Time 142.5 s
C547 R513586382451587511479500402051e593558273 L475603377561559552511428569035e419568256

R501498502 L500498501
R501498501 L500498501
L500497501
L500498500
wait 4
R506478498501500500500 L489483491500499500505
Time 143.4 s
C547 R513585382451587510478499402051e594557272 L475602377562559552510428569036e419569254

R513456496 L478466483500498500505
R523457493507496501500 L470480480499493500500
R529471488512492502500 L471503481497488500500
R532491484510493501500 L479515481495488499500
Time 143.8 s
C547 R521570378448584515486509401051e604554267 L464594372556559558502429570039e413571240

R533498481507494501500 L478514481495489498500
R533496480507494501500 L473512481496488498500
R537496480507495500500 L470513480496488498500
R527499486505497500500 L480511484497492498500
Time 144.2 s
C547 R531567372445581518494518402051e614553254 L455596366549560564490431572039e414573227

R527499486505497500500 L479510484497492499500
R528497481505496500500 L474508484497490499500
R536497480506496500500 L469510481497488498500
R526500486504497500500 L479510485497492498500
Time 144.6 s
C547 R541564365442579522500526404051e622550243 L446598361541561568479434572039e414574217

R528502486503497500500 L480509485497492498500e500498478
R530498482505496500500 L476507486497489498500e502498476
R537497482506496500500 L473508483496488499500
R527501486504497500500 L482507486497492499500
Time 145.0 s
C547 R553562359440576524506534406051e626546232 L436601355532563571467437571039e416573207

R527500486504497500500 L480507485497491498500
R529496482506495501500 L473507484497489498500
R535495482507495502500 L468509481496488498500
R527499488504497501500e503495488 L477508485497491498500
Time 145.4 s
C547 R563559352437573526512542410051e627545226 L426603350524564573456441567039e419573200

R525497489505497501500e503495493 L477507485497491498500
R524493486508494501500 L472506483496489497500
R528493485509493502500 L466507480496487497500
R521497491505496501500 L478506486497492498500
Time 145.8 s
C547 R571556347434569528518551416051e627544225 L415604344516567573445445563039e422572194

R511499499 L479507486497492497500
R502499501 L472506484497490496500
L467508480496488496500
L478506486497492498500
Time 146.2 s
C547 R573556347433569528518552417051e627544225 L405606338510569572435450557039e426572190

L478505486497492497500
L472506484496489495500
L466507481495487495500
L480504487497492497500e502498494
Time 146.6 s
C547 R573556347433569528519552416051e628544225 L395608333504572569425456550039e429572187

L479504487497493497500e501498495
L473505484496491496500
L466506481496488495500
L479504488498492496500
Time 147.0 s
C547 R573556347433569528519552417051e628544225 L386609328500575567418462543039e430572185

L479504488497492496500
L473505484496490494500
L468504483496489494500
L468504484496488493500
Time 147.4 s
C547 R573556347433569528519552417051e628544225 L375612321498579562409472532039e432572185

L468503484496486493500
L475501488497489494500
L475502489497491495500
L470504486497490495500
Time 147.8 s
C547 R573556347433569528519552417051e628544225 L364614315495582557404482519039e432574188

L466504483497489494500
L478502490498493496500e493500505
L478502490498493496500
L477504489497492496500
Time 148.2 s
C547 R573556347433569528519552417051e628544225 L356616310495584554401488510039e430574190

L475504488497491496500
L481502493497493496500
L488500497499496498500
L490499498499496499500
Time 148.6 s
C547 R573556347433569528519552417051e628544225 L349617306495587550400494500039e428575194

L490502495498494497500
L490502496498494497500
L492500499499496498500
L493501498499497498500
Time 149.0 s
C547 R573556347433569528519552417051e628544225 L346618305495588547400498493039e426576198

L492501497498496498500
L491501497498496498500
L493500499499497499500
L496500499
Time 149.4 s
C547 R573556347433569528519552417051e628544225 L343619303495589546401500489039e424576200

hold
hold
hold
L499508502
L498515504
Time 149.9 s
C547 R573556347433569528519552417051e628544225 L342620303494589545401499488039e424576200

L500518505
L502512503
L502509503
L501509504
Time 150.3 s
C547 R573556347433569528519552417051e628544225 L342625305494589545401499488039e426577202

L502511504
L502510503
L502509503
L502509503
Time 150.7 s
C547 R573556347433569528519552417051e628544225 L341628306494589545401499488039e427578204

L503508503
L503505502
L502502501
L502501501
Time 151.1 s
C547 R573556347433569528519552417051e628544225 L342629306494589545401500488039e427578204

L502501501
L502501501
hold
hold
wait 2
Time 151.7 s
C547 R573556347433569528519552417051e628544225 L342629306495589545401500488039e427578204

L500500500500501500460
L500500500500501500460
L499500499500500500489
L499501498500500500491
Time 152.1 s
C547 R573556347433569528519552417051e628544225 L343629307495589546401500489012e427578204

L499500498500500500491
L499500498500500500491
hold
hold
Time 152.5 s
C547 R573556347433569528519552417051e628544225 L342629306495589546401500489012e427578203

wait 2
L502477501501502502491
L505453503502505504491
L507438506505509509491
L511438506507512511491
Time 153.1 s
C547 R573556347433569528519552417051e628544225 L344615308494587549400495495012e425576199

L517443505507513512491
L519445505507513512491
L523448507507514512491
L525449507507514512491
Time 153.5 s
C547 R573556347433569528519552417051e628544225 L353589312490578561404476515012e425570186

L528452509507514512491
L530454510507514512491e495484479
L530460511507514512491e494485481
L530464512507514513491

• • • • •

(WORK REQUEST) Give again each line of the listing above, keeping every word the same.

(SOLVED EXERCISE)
Time 142.5 s
C547 R513586382451587511479500402051e593558273 L475603377561559552511428569035e419568256

R501498502 L500498501
R501498501 L500498501
L500497501
L500498500
wait 4
R506478498501500500500 L489483491500499500505
Time 143.4 s
C547 R513585382451587510478499402051e594557272 L475602377562559552510428569036e419569254

R513456496 L478466483500498500505
R523457493507496501500 L470480480499493500500
R529471488512492502500 L471503481497488500500
R532491484510493501500 L479515481495488499500
Time 143.8 s
C547 R521570378448584515486509401051e604554267 L464594372556559558502429570039e413571240

R533498481507494501500 L478514481495489498500
R533496480507494501500 L473512481496488498500
R537496480507495500500 L470513480496488498500
R527499486505497500500 L480511484497492498500
Time 144.2 s
C547 R531567372445581518494518402051e614553254 L455596366549560564490431572039e414573227

R527499486505497500500 L479510484497492499500
R528497481505496500500 L474508484497490499500
R536497480506496500500 L469510481497488498500
R526500486504497500500 L479510485497492498500
Time 144.6 s
C547 R541564365442579522500526404051e622550243 L446598361541561568479434572039e414574217

R528502486503497500500 L480509485497492498500e500498478
R530498482505496500500 L476507486497489498500e502498476
R537497482506496500500 L473508483496488499500
R527501486504497500500 L482507486497492499500
Time 145.0 s
C547 R553562359440576524506534406051e626546232 L436601355532563571467437571039e416573207

R527500486504497500500 L480507485497491498500
R529496482506495501500 L473507484497489498500
R535495482507495502500 L468509481496488498500
R527499488504497501500e503495488 L477508485497491498500
Time 145.4 s
C547 R563559352437573526512542410051e627545226 L426603350524564573456441567039e419573200

R525497489505497501500e503495493 L477507485497491498500
R524493486508494501500 L472506483496489497500
R528493485509493502500 L466507480496487497500
R521497491505496501500 L478506486497492498500
Time 145.8 s
C547 R571556347434569528518551416051e627544225 L415604344516567573445445563039e422572194

R511499499 L479507486497492497500
R502499501 L472506484497490496500
L467508480496488496500
L478506486497492498500
Time 146.2 s
C547 R573556347433569528518552417051e627544225 L405606338510569572435450557039e426572190

L478505486497492497500
L472506484496489495500
L466507481495487495500
L480504487497492497500e502498494
Time 146.6 s
C547 R573556347433569528519552416051e628544225 L395608333504572569425456550039e429572187

L479504487497493497500e501498495
L473505484496491496500
L466506481496488495500
L479504488498492496500
Time 147.0 s
C547 R573556347433569528519552417051e628544225 L386609328500575567418462543039e430572185

L479504488497492496500
L473505484496490494500
L468504483496489494500
L468504484496488493500
Time 147.4 s
C547 R573556347433569528519552417051e628544225 L375612321498579562409472532039e432572185

L468503484496486493500
L475501488497489494500
L475502489497491495500
L470504486497490495500
Time 147.8 s
C547 R573556347433569528519552417051e628544225 L364614315495582557404482519039e432574188

L466504483497489494500
L478502490498493496500e493500505
L478502490498493496500
L477504489497492496500
Time 148.2 s
C547 R573556347433569528519552417051e628544225 L356616310495584554401488510039e430574190

L475504488497491496500
L481502493497493496500
L488500497499496498500
L490499498499496499500
Time 148.6 s
C547 R573556347433569528519552417051e628544225 L349617306495587550400494500039e428575194

L490502495498494497500
L490502496498494497500
L492500499499496498500
L493501498499497498500
Time 149.0 s
C547 R573556347433569528519552417051e628544225 L346618305495588547400498493039e426576198

L492501497498496498500
L491501497498496498500
L493500499499497499500
L496500499
Time 149.4 s
C547 R573556347433569528519552417051e628544225 L343619303495589546401500489039e424576200

hold
hold
hold
L499508502
L498515504
Time 149.9 s
C547 R573556347433569528519552417051e628544225 L342620303494589545401499488039e424576200

L500518505
L502512503
L502509503
L501509504
Time 150.3 s
C547 R573556347433569528519552417051e628544225 L342625305494589545401499488039e426577202

L502511504
L502510503
L502509503
L502509503
Time 150.7 s
C547 R573556347433569528519552417051e628544225 L341628306494589545401499488039e427578204

L503508503
L503505502
L502502501
L502501501
Time 151.1 s
C547 R573556347433569528519552417051e628544225 L342629306494589545401500488039e427578204

L502501501
L502501501
hold
hold
wait 2
Time 151.7 s
C547 R573556347433569528519552417051e628544225 L342629306495589545401500488039e427578204

L500500500500501500460
L500500500500501500460
L499500499500500500489
L499501498500500500491
Time 152.1 s
C547 R573556347433569528519552417051e628544225 L343629307495589546401500489012e427578204

L499500498500500500491
L499500498500500500491
hold
hold
Time 152.5 s
C547 R573556347433569528519552417051e628544225 L342629306495589546401500489012e427578203

wait 2
L502477501501502502491
L505453503502505504491
L507438506505509509491
L511438506507512511491
Time 153.1 s
C547 R573556347433569528519552417051e628544225 L344615308494587549400495495012e425576199

L517443505507513512491
L519445505507513512491
L523448507507514512491
L525449507507514512491
Time 153.5 s
C547 R573556347433569528519552417051e628544225 L353589312490578561404476515012e425570186

L528452509507514512491
L530454510507514512491e495484479
L530460511507514512491e494485481
L530464512507514513491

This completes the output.